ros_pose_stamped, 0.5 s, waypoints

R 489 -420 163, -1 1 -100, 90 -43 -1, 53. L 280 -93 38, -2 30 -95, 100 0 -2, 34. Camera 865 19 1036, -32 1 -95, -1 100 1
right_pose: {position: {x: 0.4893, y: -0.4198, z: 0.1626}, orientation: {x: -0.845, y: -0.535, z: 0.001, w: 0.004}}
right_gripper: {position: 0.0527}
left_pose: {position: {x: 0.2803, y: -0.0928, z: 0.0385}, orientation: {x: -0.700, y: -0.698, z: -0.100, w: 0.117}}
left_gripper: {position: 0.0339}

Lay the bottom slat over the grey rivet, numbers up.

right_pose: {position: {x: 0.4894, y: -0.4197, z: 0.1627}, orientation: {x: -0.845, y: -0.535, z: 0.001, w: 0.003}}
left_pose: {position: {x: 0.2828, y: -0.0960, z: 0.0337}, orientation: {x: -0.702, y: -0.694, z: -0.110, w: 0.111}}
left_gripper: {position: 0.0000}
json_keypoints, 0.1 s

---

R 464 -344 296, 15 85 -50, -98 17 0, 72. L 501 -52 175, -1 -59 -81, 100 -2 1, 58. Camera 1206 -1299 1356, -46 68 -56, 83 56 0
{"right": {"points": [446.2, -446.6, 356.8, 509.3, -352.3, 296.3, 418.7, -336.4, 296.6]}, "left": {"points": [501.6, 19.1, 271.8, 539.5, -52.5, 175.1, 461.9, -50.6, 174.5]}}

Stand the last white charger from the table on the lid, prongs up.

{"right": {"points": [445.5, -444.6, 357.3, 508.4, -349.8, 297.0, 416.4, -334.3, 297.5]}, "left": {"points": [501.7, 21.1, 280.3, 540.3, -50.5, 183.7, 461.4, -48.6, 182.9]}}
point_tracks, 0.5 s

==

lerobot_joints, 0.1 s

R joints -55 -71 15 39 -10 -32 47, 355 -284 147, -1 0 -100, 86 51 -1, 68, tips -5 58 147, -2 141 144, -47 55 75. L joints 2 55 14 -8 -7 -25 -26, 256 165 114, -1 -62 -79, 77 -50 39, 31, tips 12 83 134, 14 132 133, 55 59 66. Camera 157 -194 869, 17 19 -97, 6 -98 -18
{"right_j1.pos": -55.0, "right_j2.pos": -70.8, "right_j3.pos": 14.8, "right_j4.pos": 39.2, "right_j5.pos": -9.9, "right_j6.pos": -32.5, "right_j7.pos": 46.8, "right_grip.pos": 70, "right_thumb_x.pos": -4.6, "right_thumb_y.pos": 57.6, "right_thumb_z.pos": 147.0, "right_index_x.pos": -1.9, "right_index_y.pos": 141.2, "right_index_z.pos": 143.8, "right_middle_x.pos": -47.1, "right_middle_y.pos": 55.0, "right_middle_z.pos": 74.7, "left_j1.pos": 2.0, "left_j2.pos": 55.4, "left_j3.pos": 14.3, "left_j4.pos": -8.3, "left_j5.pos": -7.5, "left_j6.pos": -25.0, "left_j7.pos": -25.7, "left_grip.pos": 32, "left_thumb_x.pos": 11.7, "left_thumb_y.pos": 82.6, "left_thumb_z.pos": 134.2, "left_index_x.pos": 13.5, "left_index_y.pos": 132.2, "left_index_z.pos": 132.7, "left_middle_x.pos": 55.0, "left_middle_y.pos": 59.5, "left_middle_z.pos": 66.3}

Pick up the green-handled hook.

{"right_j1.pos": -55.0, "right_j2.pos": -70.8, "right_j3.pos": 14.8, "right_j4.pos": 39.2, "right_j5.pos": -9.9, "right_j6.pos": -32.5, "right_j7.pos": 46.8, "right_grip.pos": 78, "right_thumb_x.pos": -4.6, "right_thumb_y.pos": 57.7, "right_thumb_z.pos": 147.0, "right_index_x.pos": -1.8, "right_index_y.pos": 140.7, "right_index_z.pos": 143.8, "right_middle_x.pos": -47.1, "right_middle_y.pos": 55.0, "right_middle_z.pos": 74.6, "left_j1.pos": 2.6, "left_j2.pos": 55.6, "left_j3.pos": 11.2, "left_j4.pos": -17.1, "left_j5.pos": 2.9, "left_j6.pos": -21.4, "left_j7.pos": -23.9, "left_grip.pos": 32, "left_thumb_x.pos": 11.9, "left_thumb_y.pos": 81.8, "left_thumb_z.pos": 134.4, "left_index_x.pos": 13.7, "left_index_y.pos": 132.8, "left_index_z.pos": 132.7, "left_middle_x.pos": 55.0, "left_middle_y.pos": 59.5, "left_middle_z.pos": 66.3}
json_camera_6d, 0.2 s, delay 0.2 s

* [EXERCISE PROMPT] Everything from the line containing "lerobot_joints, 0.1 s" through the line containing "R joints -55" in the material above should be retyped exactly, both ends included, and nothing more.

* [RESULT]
lerobot_joints, 0.1 s

R joints -55 -71 15 39 -10 -32 47, 355 -284 147, -1 0 -100, 86 51 -1, 68, tips -5 58 147, -2 141 144, -47 55 75. L joints 2 55 14 -8 -7 -25 -26, 256 165 114, -1 -62 -79, 77 -50 39, 31, tips 12 83 134, 14 132 133, 55 59 66. Camera 157 -194 869, 17 19 -97, 6 -98 -18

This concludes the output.